During the entire embryo development, there are two major rounds of epigenetic reprogramming [48, 49] that include a global loss of DNA methylation in cells of the early embryo. A phase of demethylation acts on paternally inherited genome in the first cell cycle after fertilization, while the maternally inherited one loose methylation progressively, because of the failure of the maintenance of methylation pattern together with replication after each cell division. The result is the hypomethylation of the entire embryo by the blastocyst stage [49] that is followed instead by a process of methylation during implantation [50]. Some earlier studies proposed that the formation of 5′-hydroxymethylcytosine, derived from the oxidation of 5-methylcytosine in the paternal pronucleus in fertilized oocyte, could represent a possible intermediate for global DNA demethylation of the paternal genome [51]. Moreover, it has been found that this modification is stable in both paternally and maternally derived genomes, and therefore, it may provide its own unique form of epigenetic information [52], even because 5′-hydroxymethylcystosine is quite a stable modification of the genome [53].
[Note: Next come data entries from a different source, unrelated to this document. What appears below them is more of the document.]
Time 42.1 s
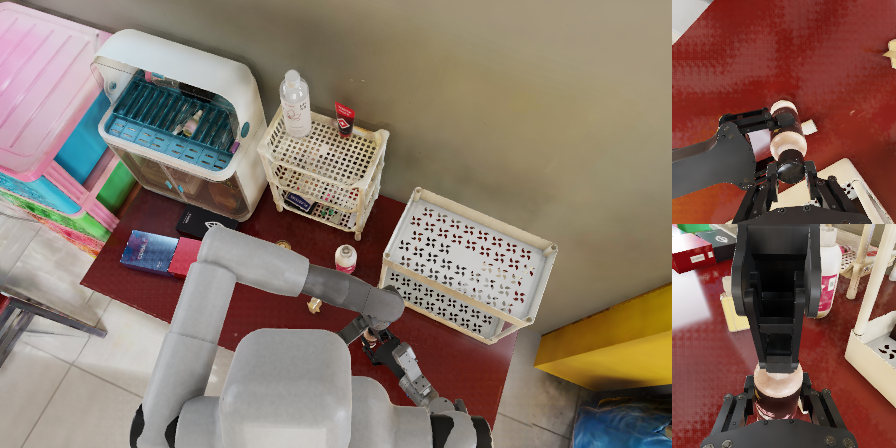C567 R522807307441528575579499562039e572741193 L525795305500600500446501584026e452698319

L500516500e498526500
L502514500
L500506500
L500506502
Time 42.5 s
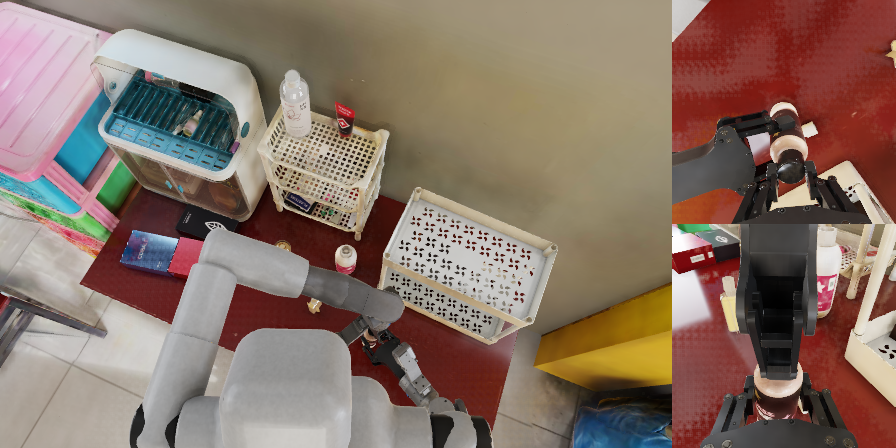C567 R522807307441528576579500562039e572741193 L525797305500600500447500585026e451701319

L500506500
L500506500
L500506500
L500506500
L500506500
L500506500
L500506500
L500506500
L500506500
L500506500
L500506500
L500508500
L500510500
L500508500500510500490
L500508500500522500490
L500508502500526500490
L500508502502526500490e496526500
However, exposure of the embryo to a range of stresses during the period of its physiological epigenetic reprogramming can result in abnormal developmental outcomes. Moreover, external stimuli increase their own detrimental potential when act in the early stages of organism development. In fact, in these phases, the embryo is more sensitive to these stimuli because the alteration resulting from the stresses could be transmitted through the germ line and be hidden until much later in life [54, 55]. Therefore, any environmental stress during the early stages of development produces more systemic consequences than the same exposure in adulthood, which on the contrary has more local and limited consequences [56].
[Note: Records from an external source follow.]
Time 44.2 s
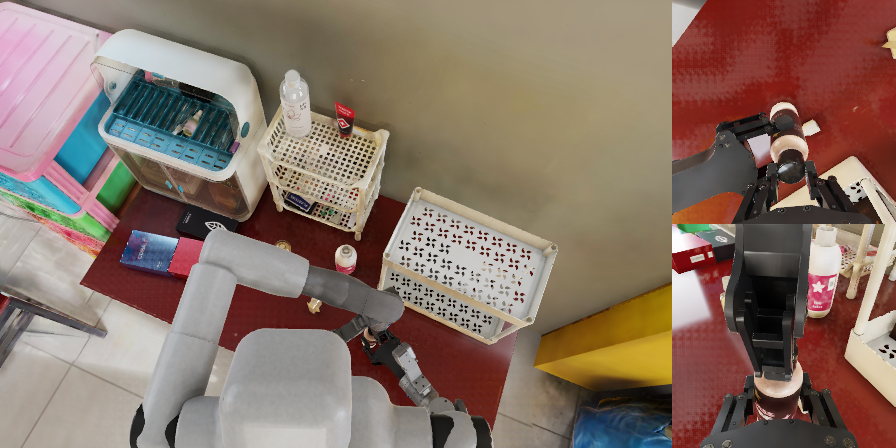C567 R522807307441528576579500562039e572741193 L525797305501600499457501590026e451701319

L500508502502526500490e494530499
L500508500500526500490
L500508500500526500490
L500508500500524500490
Recently, growing evidences suggest that the environment in which the embryo, fetus, and neonate develop seems to be involved in alteration of physiological epigenetic program. Nowadays, we are surrounded by thousands of compounds, chemicals and not, which daily interact with us and inevitably have effects on our state of health. Among all the different toxicants we are dealing with, there is a group of interest which is known as endocrine-disrupting chemicals (EDCs) that have the ability to act on human epigenome, affecting mostly reproduction [57]. In addition, the environmental effects on epigenetic settings during germ cell formation have the potential for the transgenerational inheritance of some of these induced modifications, and for these reasons, the epigenetic effect of EDCs on human reproduction should be taken into account.
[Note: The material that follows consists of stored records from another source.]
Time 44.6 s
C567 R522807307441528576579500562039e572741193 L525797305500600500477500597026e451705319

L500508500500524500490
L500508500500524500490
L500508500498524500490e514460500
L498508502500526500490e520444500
3.2 Association Between EDCs and Epigenetics on Human Fertility
The study of epigenetic regulation during reproduction and development focused on the molecular mechanisms of gene expression related to developmental biology [58], in order to define the environmental mechanisms involved in alterations of gene expression patterns without affecting DNA sequence [59]. Environmental factors have a significant impact on biology, particularly referring to toxic compounds [57]. These environmental toxicants can modulate biological systems and influence physiology, even promoting disease states. Chemical compounds can be found in pharmaceutical drugs, personal care products, food additives, and food containers. These products could interfere with human endocrine systems and have the ability to induce diseases such as prostate and breast cancers or metabolic diseases [60,61,62] or have effects on the human reproductive, thyroid, cardiovascular, and neuroendocrinology systems. However, the effect of external toxicants on human health mainly consists of epigenetic alteration of genome without any modification to DNA sequence, thanks to the fact that DNA developed a general resistance against external attacks in order to maintain genome stability during evolution.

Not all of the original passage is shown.